3. 1. Jamsyid Giatsuddin Al Kasyi


Jamsyid Giatsuddin Al Kasyi adalah seorang profesor dalam bidang
Matematika sekaligus Astronomi di Universitas Samarkand, Uzbekistasn.
Menurut Repository Digital dari Universitas Islam Negeri Sunan Ampel Surabaya,
ilmuwan yang hidup pada abad ke-7 ini memiliki peran besar dalam ilmu
pengetahuan masa kini khususnya ilmu Matematika.

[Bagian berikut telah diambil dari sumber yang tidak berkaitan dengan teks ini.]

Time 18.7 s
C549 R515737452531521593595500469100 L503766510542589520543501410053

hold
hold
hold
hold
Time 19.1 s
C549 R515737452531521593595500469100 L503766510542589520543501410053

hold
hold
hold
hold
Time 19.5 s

Jamsyid disebut sebagai peletak dasar aritmatika atau ilmu hitung yang
dilakukan atas dasar slide. Penemuan inilah yang dianggap sebagai penemuan
ilmiah penting dalam Matematika.

2. Al Khwarizmi
Al Khwarizmi dikenal sebagai ilmuwan muslim lain yang berjasa bagi
ilmu matematika. Ilmuwan yang bernama lengkap Abu Ja'far Muhammad bin
Musa Al-Khwarizmi ini menuliskan pemikirannya dalam sebuah buku yang
menjadi dasar pengembangan aljabar dan algoritma matematika.
Buku yang dimaksud adalah Hisab al-jabr wa al-Muqabala (The
Compendious Book on Calculation by Completion and Balancing). Dalam
bukunya ini, Al-Khwarizmi mengenalkan beragam ilmu matematika.

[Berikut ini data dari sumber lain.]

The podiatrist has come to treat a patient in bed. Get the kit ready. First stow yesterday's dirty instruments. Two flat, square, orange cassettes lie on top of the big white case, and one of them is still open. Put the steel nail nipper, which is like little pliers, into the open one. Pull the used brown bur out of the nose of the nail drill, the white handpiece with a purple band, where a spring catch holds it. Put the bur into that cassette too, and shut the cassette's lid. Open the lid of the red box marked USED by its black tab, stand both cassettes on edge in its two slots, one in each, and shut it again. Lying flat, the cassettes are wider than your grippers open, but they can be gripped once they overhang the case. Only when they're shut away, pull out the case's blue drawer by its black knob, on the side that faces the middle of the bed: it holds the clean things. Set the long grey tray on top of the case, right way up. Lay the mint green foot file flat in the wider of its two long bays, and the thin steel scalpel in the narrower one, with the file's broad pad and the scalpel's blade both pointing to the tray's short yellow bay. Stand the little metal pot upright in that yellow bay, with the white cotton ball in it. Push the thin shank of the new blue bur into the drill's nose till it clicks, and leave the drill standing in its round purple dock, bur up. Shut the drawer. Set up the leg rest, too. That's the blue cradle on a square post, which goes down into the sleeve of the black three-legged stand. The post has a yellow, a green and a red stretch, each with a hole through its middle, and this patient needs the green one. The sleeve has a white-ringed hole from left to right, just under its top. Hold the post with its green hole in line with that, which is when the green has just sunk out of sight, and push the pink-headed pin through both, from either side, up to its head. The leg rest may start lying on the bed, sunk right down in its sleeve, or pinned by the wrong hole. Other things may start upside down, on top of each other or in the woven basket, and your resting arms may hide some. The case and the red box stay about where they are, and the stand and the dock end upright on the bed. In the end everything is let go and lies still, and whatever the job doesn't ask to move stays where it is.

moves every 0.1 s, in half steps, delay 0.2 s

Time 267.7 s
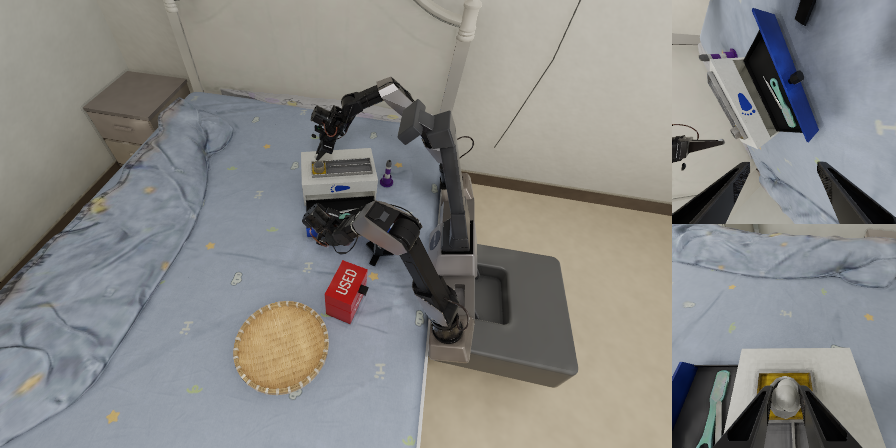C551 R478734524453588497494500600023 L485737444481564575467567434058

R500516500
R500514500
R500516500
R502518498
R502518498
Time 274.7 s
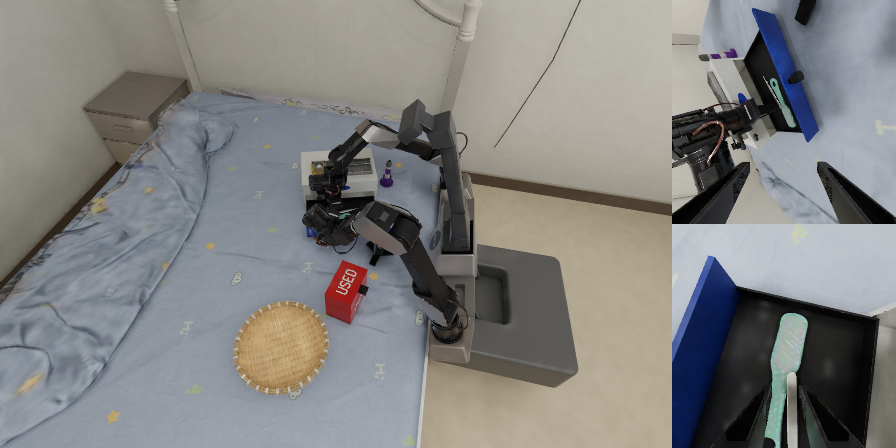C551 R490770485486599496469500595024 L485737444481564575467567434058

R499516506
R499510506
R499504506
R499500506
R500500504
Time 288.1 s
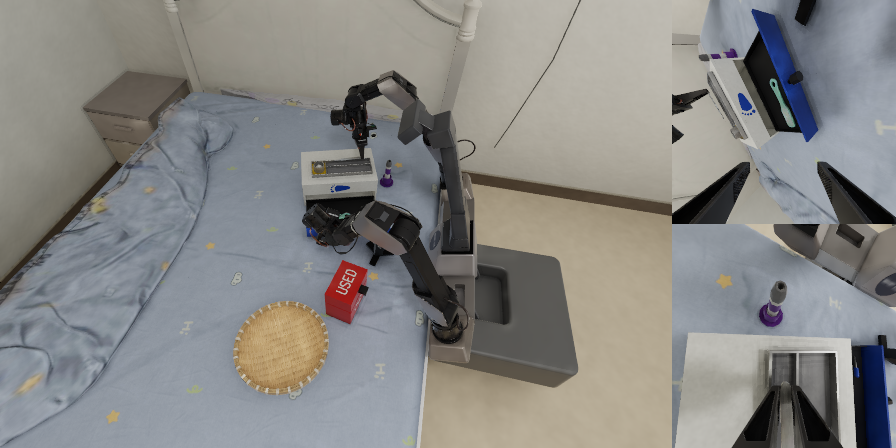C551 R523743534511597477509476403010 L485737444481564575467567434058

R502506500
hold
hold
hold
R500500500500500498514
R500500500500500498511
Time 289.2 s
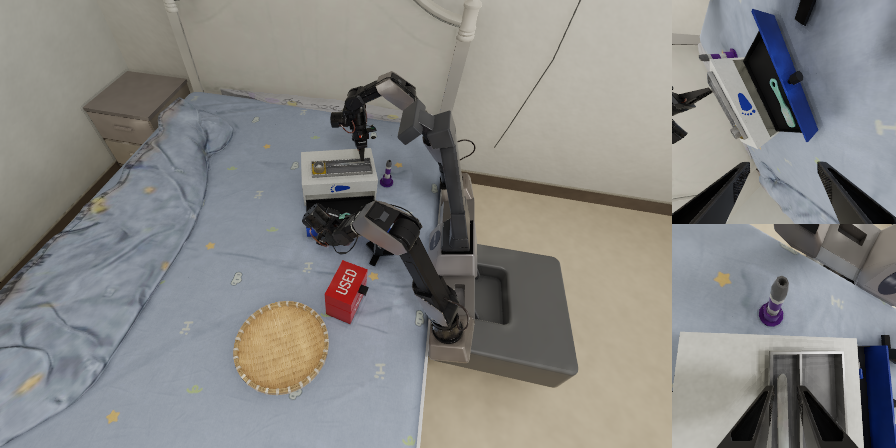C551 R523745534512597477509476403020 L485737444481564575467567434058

Mulai dari bilangan asli, cara berhitung matematika sederhana atau teori
algoritma (penjumlahan, pengurangan, pembagian, dan perkalian) hingga
penyelesaian persamaan linear dan kuadrat.

3. Al Farabi
Al Farabi atau Abu Nashr adalah seorang filosof muslim pertama yang
menyelaraskan Islam dengan filsafat Yunani. Berkat kecerdasannya dalam
pemikiran filsafat, ia mendapat julukan Guru atau Master Kedua (al-mu'allim at
thani) setelah Aristoteles.
Sebagaimana yang dinukil dari tulisan Siti Nutlaela dalam bukunya Mulut
yang Terkunci: 50 Kisah Haru Para Sahabat Nabi, karya Al Farabi di bidang
filsafatnya yang terkenal adalah Al-Madinah Al-Fadhilah. Karya tersebut
berisikan seputar pencapaian kebahagiaan melalui kehidupan berpolitik.

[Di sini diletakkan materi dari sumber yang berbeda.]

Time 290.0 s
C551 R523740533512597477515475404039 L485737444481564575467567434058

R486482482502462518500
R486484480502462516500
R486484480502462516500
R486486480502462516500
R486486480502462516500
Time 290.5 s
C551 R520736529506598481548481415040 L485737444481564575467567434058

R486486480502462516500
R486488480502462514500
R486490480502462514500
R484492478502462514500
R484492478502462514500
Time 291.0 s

Selain filsafat, ternyata ia juga menguasai ilmu di bidang musik. Bahkan,
Al Farabi disebut sebagai orang pertama yang meletakkan dasar-dasar tentang not
musik.
Karyanya di bidang musik adalah Kitab Al-Musiqi Al Kabir (Buku Besar
Musik) yang menjadi rujukan penting bagi perkembangan musik klasik barat.
4. Jabir Ibnu Hayyan
Ilmuwan muslim masa Abbasiyah selanjutnya adalah Jabir Ibnu Hayyan.
Ilmuwan kelahiran tahun 721 M ini melahirkan sebuah buku berjudul al Kimya
yang menjadi rujukan dalam pengembangan bidang Kimia. Karya-karya di bidang
ilmu kimia dari Jabir bahkan telah diterjemahkan ke dalam berbagai bahasa di
Eropa hingga kemudian diserap oleh ilmu kimia modern. Dalam karyanya, ia
mengenalkan sejumlah teori dan konsep kimia seperti materi dan zat murni hingga
proses kimiawi.
Salah satu penemuannya yang paling terkenal adalah konsep besi dan
logam. Jabir melakukan penelitian yang menemukan senyawa kimia yang dapat
mencegah besi dan logam berkarat.

5. Ibnu Sina
Terakhir, ada Ibnu Sina yang dikenal sebagai The Father of Farmacology
(Bapak Farmakologi) dan Al-Syekh al-Rais al-Thibb (Mahaguru Kedokteran).
Tidak mengherankan sebab, salah satu karyanya yang terkenal yakni, Al-Qanun fi
al- Thibb (The Canon of Medicine) sudah diterjemahkan dalam 15 bahasa dunia.
Berkat kecerdasannya, Ibnu Sina menjadi dokter pertama yang
memperkenalkan eksperimen dan hitungan cermat berbagai jenis penyakit
menular berikut dengan cara-cara menjinakkannya. Selain itu, ilmuwan muslim
kelahiran Iran ini pula yang memperkenalkan teknik karantina sebagai upaya
membatasi penularan virus pertama kalinya.